之前发现了一个骚操作,可以用>>>来代替Math.floor(n/2)。但似乎在大数的时候就不行。
反例是-2147483648,理应是false,但用>>>是true
看来在js里,还是不要乱用位操作啊
func isPowerOfTwo(n int) bool {
if n == 0 {
return false
}
for n%2 == 0 {
n /= 2
}
return n == 1
}Runtime: 4 ms, faster than 40.71% of Go online submissions for Power of Two.
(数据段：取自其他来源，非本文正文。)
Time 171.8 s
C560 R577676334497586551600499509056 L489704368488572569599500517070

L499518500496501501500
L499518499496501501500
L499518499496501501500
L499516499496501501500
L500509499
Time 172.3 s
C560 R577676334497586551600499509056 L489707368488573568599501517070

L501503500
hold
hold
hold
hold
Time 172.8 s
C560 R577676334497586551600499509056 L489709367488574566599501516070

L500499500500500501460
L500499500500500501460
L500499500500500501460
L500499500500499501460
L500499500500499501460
Memory Usage: 2.2 MB, less than 100.00% of Go online submissions for Power of Two.
递归
var isPowerOfTwo = function (n) {
return n > 0 && (n === 1 || (n % 2 === 0 && isPowerOfTwo(Math.floor(n / 2))));
};Runtime: 68 ms, faster than 82.73% of JavaScript online submissions for Power of Two.
Memory Usage: 35.4 MB, less than 100.00% of JavaScript online submissions for Power of Two.
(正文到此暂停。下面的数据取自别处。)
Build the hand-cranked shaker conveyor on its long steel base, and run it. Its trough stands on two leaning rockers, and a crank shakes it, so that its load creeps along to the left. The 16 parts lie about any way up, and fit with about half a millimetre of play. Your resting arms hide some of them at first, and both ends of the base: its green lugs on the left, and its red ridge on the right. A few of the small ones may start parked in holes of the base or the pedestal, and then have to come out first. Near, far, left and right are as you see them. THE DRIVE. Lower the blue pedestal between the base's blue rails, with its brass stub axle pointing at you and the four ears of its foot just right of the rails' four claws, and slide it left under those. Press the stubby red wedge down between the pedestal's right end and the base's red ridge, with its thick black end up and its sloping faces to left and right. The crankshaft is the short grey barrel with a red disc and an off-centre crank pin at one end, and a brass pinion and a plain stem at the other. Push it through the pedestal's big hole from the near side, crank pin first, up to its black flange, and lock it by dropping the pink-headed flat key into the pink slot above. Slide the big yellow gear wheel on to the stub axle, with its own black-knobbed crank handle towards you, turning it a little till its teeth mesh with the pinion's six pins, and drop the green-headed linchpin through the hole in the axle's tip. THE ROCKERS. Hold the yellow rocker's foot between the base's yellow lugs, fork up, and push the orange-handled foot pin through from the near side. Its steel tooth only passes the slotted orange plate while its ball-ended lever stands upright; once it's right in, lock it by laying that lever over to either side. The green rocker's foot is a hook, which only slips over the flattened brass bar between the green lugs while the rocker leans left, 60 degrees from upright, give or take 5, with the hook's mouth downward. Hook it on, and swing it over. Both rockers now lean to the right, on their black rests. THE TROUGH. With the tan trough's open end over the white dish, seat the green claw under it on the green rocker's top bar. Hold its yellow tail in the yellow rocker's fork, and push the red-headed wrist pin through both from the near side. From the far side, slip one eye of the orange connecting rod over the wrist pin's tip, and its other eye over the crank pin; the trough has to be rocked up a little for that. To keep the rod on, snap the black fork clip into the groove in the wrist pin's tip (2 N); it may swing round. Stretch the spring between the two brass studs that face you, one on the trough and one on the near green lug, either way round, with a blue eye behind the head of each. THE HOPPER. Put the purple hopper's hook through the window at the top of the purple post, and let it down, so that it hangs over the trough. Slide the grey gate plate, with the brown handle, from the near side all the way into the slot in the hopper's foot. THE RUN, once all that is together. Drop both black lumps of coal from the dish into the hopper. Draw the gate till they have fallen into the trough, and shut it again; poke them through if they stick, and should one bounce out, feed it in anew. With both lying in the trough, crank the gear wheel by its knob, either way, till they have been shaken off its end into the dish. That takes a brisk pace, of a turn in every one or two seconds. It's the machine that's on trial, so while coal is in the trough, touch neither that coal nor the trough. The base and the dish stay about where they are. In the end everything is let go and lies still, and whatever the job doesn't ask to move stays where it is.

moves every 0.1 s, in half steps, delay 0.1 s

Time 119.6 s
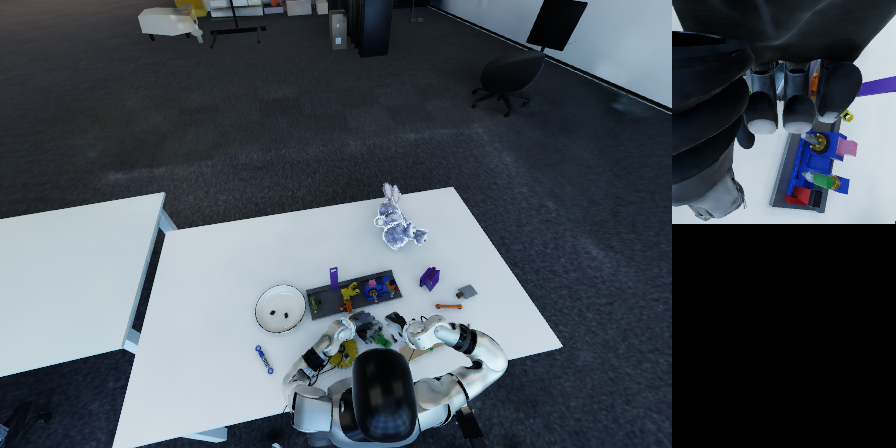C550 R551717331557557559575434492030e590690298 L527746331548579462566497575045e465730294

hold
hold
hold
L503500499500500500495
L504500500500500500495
func isPowerOfTwo(n int) bool {
return n > 0 && (n == 1 || (n%2 == 0 && isPowerOfTwo(n/2)))
}Runtime: 0 ms, faster than 100.00% of Go online submissions for Power of Two.
Memory Usage: 2.2 MB, less than 100.00% of Go online submissions for Power of Two.
骚操作之n&(n-1)
作者:jyd
链接:https://leetcode-cn.com/problems/power-of-two/solution/power-of-two-er-jin-zhi-ji-jian-by-jyd/
简言之,满足n > 0 且 n & (n - 1) == 0的,就是2的幂。
var isPowerOfTwo = function (n) {
return n > 0 && (n & (n - 1)) === 0
};Runtime: 68 ms, faster than 83.12% of JavaScript online submissions for Power of Two.
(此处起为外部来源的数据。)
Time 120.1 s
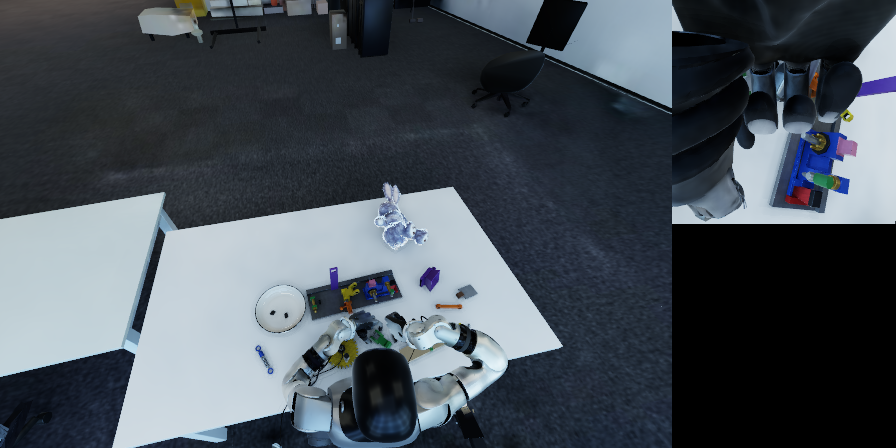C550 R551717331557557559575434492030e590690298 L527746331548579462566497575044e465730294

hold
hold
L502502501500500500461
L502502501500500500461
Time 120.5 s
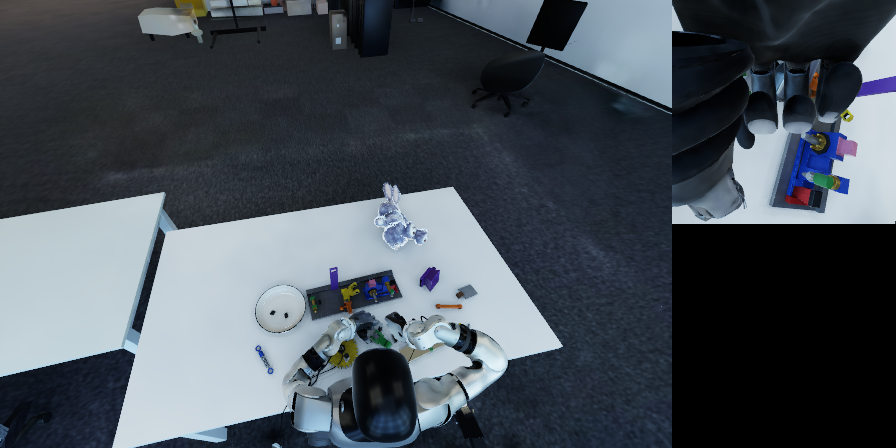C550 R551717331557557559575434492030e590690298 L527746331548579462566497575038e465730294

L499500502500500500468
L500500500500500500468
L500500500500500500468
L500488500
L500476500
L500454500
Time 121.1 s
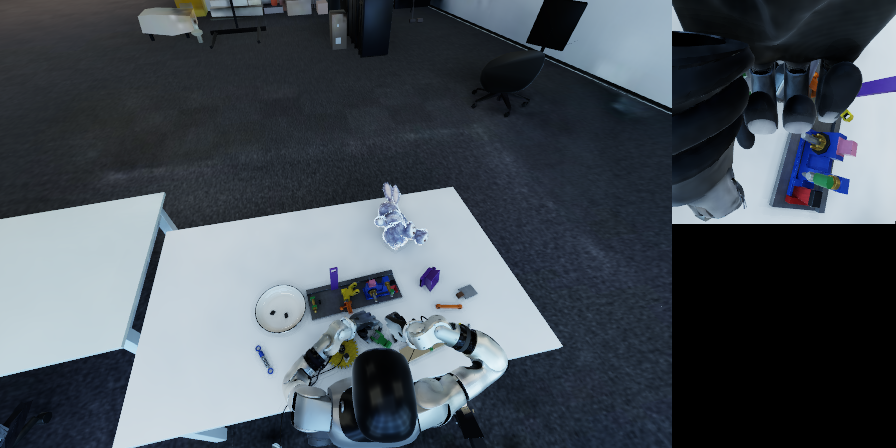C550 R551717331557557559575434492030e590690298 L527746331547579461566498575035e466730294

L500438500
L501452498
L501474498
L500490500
Memory Usage: 35.9 MB, less than 15.38% of JavaScript online submissions for Power of Two.
func isPowerOfTwo(n int) bool {
return n > 0 && (n&(n-1)) == 0
}Runtime: 0 ms, faster than 100.00% of Go online submissions for Power of Two.
Memory Usage: 2.2 MB, less than 75.00% of Go online submissions forPower of Two.
超级骚操作
还是从这个大佬看到的
var isPowerOfTwo = function (n) {
return n > 0 && (1073741824 % n == 0);
};Runtime: 76 ms, faster than 45.28% of JavaScript online submissions for Power of Two.
Memory Usage: 35.7 MB, less than 23.08% of JavaScript online submissions for Power of Two.
整数范围是 -2147483648 (-2^31) ~ 2147483647 (2^31-1),因此2的最大幂为 2^30 = 1073741824.
如果n是2的幂,$n=2^k$,其中k是整数
$2^{30} = (2^k)*2^{30-k}$,即$2^{30}$ % $2^k$ === 0
如果n不是2的幂,假设$n=j*2^k$,其中k是整数,j是奇数
$2^{30}$ % $j*2^k$ == $2^{30-k}$ % j !=0
【其实我不太懂,为啥j是一个奇数,或者说不应该是$2^k$加上某个数吗?】
func isPowerOfTwo(n int) bool {
return n > 0 && (1073741824%n == 0)
}Runtime: 0 ms, faster than 100.00% of Go online submissions for Power of Two.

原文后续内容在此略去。